Not surprisingly, it was Mielziner who introduced Hugh to his second cultural hero and next mentor, Eero Saarinen when Mielziner and Saarinen began working together on the design of the Vivian Beaumont Theater. This encounter with Saarinen put Hugh firmly on the path of architecture and he hasn’t looked back since. But it’s important to note that Hugh never actually gave up the theater, he just got out of the theater to become its biggest champion by saving old venues or creating new ones or reimagining public parks as performance spaces of an entirely different scale.
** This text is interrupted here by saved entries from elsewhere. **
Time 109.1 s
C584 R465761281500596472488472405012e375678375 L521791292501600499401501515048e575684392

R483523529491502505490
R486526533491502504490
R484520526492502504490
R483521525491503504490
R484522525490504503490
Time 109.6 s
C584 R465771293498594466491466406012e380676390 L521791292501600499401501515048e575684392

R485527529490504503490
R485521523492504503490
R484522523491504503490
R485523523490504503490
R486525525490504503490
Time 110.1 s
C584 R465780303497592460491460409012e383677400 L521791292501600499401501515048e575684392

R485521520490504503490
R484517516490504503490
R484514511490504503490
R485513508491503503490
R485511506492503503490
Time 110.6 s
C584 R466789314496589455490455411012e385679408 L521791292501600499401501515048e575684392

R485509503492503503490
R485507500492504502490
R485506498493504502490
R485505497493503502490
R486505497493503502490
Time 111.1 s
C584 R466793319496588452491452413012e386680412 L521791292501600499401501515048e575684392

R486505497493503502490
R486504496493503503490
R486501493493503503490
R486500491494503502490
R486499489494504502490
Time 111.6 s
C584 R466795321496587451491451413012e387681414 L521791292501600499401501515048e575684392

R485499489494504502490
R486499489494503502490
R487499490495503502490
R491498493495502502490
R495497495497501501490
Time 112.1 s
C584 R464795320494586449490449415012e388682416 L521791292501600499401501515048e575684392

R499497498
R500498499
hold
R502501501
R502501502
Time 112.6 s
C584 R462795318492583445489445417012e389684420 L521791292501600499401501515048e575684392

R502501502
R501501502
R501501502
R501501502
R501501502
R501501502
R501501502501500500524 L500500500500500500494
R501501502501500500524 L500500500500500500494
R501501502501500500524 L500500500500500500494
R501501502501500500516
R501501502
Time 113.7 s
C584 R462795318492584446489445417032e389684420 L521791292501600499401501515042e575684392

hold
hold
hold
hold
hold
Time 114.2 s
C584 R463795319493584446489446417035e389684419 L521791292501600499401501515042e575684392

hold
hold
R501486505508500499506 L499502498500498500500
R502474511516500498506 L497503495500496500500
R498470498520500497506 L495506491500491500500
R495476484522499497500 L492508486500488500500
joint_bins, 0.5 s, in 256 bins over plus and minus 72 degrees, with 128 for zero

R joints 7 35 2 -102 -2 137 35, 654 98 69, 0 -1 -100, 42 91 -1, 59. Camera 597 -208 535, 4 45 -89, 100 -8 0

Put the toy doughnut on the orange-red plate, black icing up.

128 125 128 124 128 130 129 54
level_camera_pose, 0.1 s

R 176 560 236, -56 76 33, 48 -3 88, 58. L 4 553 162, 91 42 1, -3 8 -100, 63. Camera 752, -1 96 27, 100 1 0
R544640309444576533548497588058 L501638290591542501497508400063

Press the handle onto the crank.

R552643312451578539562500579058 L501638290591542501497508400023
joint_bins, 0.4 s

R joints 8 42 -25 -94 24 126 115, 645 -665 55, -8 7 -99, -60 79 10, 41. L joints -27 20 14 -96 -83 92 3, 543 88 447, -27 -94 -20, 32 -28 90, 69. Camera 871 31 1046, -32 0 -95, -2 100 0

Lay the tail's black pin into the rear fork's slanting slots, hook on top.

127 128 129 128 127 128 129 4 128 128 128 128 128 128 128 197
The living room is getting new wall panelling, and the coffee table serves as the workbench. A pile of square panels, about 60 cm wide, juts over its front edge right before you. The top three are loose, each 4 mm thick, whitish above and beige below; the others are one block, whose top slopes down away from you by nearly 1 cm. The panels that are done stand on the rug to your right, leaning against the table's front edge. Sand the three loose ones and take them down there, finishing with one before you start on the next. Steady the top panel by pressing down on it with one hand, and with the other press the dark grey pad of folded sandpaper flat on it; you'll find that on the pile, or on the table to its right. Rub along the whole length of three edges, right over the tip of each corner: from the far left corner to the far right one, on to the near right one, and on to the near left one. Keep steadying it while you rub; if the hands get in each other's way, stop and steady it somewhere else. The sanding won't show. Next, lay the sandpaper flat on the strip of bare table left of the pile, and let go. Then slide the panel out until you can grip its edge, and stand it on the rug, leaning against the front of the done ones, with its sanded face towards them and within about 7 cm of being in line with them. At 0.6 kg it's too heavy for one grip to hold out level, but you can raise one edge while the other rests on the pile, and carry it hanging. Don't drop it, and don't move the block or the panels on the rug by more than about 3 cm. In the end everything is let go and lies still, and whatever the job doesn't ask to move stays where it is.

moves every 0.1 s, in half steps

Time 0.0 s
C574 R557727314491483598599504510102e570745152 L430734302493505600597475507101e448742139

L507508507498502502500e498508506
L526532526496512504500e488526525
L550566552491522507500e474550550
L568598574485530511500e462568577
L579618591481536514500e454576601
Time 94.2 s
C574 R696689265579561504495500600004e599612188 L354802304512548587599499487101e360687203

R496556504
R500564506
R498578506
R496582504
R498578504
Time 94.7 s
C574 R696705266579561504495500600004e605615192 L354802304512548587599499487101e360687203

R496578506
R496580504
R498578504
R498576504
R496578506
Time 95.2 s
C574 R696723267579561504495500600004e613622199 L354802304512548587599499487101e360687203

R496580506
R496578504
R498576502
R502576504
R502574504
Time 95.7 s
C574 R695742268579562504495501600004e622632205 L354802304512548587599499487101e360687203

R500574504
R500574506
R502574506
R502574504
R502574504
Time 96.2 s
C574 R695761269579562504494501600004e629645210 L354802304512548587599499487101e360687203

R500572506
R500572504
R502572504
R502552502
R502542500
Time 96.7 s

And I don’t mean to give you the impression that Hugh is only comfortable off stage; word has it that he’s got quite a way with show tunes and he could even have a viable third career as a cabaret singer.

In his profile of Hugh in The New Yorker, Brendan Gill compared his subject to another one of this city’s greatest architectural citizens, Stanford White, saying that ‘White and Hardy may be said to have achieved their professional reputations by dint of exceptional charm and energy—the matter of their talent having been accepted at the beginning of their careers as something more or less beyond challenge.’ While it’s heady for any architect to be compared to the incomparable Mr. White and to have his architectural legacy measured alongside that of White’s, let’s for a second focus on that “exceptional charm and energy” bit because those are two traits Hugh has in such abundance that he could only have been born with them. As Gill pointed out, that charm of Hugh’s is anything but superficial as it’s discernible in his work. There’s no signature style to speak of rather a signature playfulness, erudition, and willingness to take risks. What Gill called Hugh’s ‘inveterately boyish demeanor,’ is a quality that is as visible today as when Gill wrote his piece in 1996, and probably what accounts for the freshness of his work. For him, architecture is, mostly simply put, where life happens and life is, after all, grand.

Architecture is not a profession for those who tire easily and it’s the virtues of patience and persistence that they don’t teach you in school but that often make the difference between success and total frustration. Somehow Hugh embodies all these qualities with an effortlessness that belies that incredible focus required to marshal the many forces necessary to succeed in the public realm. For those of us who are his colleagues in the profession and have been recipients of his advice or behind the scenes help at a critical juncture, we know that his aura of effortlessness is matched only by his generosity of spirit. It’s clear that his work as an architect doesn’t stop at his desk; in fact he brings his customary cheerfulness, refreshing common sense, boundless enthusiasm, and considerable influence in support of projects by other architects as an unofficial, yet equally tireless, advocate for what he believes is right and good, even if it’s not designed by him.

And so it is that Hugh has become to us at the Architectural League as much of a landmark as those many treasures he has resuscitated, reinterpreted and re-imagined. ‘Architecture is no more than making conscious choices,’ Hugh has said, with typical understatement, of his chosen field. If that’s the case, then tonight we celebrate one of Hugh’s best conscious choices: becoming an architect. We award this President’s Medal, our highest honor, to our very own Mr. New York who I encourage to take a well-deserved bow. But there’s more to come, of that I’m sure. Tomorrow he’ll be back at work coaxing new life and more dollars into one more against-all-odds project. With Hugh the show always must go on and any of his performance is one that shouldn’t be missed.